= Wisconsin Department of Veterans Affairs =

Wisconsin state government agency responsible for veterans programs

The Wisconsin Department of Veterans Affairs (WDVA) is a governmental agency of the U.S. state of Wisconsin that is responsible for veterans programs. The department is overseen by a secretary who is appointed by the governor after consulting with at least six Wisconsin veterans organizations. The secretary is advised by a nine-member citizen advisory Board of Veterans Affairs. The current Secretary is James Bond.

==History==
In 1919, the state of Wisconsin issued a wartime bonus to service members who served in World War I. After World War II, the state legislature decided that instead of issuing a wartime bonus, they would create programs to provide a better benefit to the veterans. The Department of Veterans Affairs was created in 1945 to oversee these programs, which included:
- The Grand Army Home (now Wisconsin Veterans Home) in King, Wisconsin
- The Grand Army of the Republic Memorial in the state capitol
- Economic and education assistance
- The Veterans Trust Fund

In 1989, the state legislature authorized the Department of Veterans Affairs to build a new museum dedicated to Wisconsin veterans. The Wisconsin Veterans Museum opened across the street from the state capitol in 1993.

In 2001, the Department of Veterans Affairs opened a new veterans home at Union Grove, Wisconsin.

In 2013, the Department of Veterans Affairs opened a new veterans home at Chippewa Falls, Wisconsin at a cost of $20 million, with the ability to house 72 veterans.
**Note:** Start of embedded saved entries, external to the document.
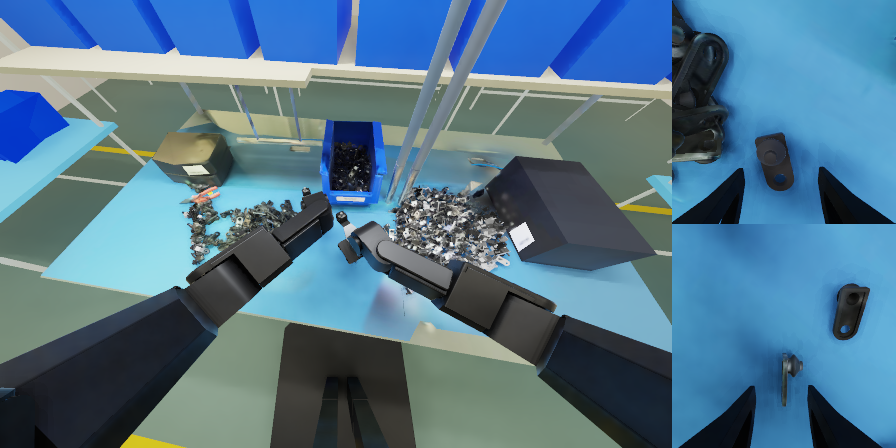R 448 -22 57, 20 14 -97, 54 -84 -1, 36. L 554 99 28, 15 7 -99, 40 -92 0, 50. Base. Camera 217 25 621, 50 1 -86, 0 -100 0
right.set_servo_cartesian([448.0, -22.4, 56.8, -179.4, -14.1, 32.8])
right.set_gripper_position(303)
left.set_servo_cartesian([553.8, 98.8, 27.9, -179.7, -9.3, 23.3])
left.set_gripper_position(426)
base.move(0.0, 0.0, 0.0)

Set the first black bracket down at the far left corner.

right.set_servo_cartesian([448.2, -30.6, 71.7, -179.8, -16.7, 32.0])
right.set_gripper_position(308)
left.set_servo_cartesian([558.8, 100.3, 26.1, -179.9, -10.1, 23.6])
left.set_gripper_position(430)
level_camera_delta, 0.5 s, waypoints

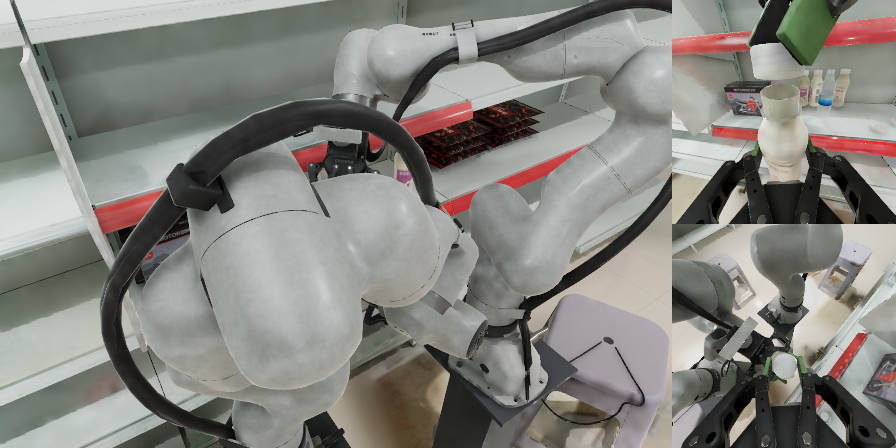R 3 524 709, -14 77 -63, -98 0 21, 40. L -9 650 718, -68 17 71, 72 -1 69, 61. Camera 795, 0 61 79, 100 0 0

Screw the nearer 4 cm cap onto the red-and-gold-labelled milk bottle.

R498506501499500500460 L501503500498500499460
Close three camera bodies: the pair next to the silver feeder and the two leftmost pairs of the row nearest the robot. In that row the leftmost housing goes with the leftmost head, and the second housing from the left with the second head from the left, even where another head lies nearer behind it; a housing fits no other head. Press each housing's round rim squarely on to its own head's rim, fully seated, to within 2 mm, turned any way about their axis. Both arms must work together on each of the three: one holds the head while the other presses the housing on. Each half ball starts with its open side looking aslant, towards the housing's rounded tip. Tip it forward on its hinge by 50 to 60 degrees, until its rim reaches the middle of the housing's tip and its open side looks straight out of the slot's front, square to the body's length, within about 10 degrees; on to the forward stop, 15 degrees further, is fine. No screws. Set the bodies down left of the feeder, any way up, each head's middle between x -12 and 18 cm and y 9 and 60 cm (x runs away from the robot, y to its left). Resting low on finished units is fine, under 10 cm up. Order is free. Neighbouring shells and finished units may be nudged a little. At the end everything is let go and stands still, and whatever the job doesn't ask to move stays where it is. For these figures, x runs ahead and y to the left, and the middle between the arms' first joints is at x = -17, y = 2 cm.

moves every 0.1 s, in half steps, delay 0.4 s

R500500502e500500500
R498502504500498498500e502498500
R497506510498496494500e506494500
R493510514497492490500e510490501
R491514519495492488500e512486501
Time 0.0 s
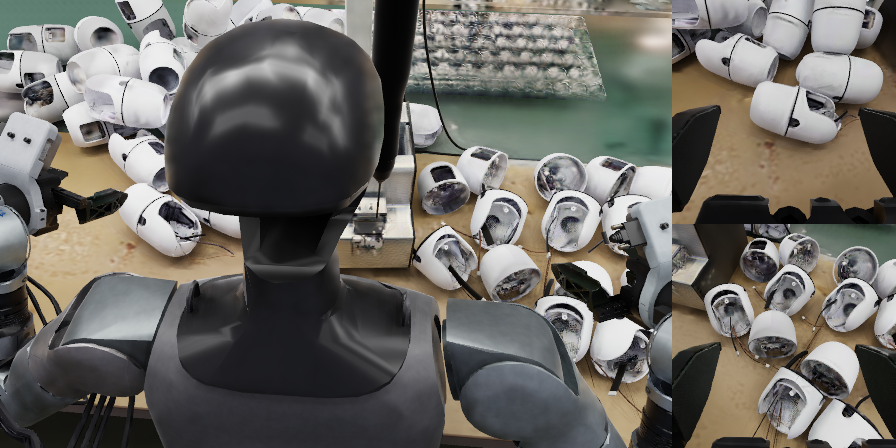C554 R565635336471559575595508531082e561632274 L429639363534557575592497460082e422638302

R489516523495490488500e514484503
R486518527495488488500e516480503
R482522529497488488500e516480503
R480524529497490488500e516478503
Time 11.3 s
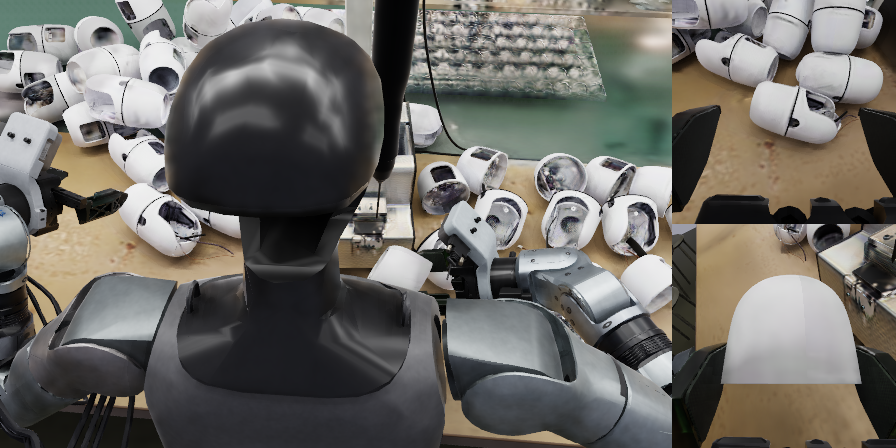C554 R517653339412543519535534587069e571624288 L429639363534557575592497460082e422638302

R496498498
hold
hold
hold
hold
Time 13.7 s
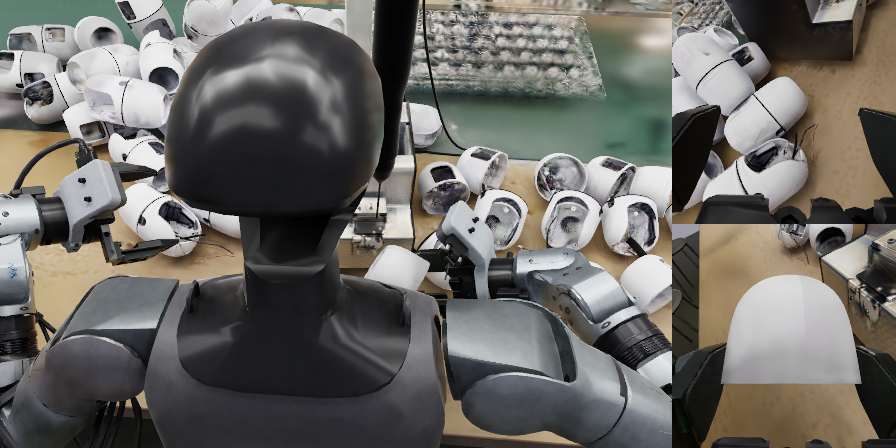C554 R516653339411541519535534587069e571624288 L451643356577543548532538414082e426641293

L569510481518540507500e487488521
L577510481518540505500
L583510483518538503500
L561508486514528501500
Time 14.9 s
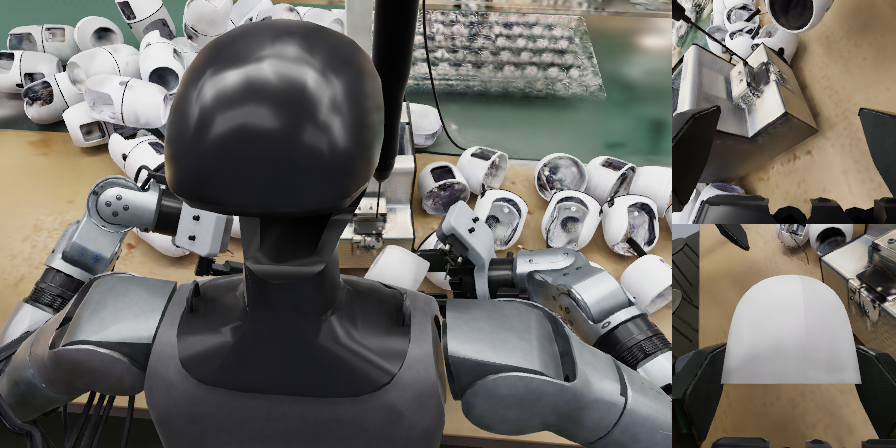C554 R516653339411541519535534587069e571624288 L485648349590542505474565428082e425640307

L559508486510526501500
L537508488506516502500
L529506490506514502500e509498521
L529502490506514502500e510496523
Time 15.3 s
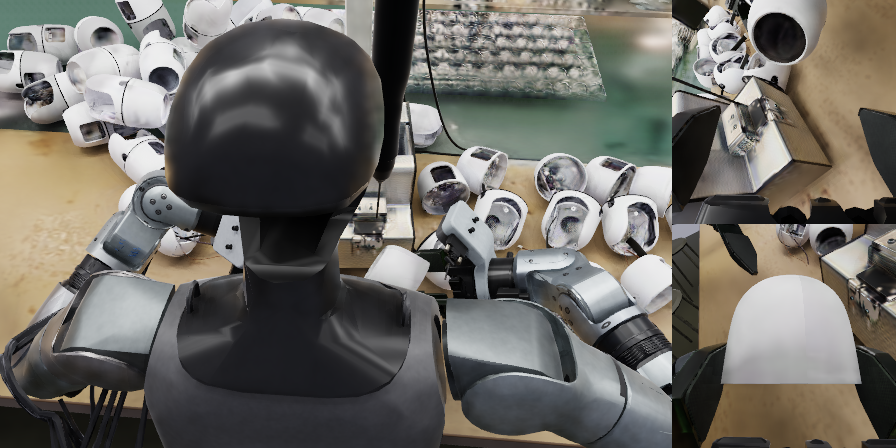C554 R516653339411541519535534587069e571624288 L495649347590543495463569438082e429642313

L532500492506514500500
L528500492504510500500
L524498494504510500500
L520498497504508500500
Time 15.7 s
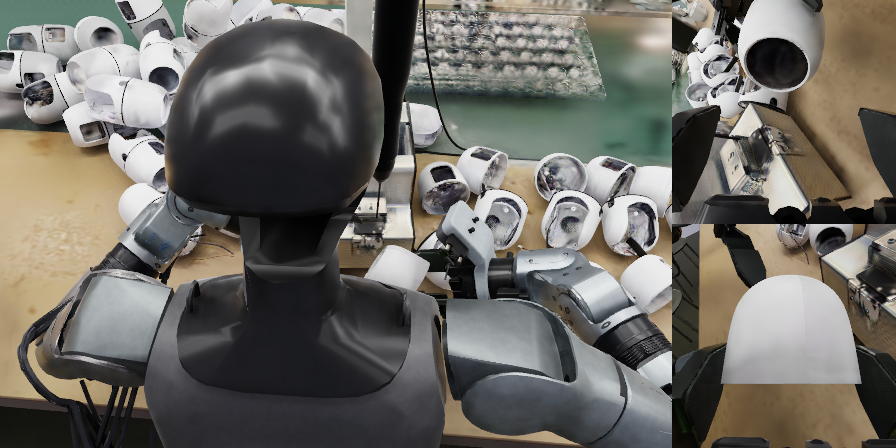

==State veteran cemeteries==
The Department of Veterans Affairs maintains three veteran cemeteries:
- Northern Wisconsin Veterans Memorial Cemetery is located near Spooner, Wisconsin. The cemetery was officially dedicated on June 10, 2001.
- Central Wisconsin Veterans Memorial Cemetery is located across from the Wisconsin Veterans Home at King. The cemetery was opened in 1888.
- Southern Wisconsin Veterans Memorial Cemetery is located near Union Grove, Wisconsin. The cemetery was officially dedicated on May 31, 1998.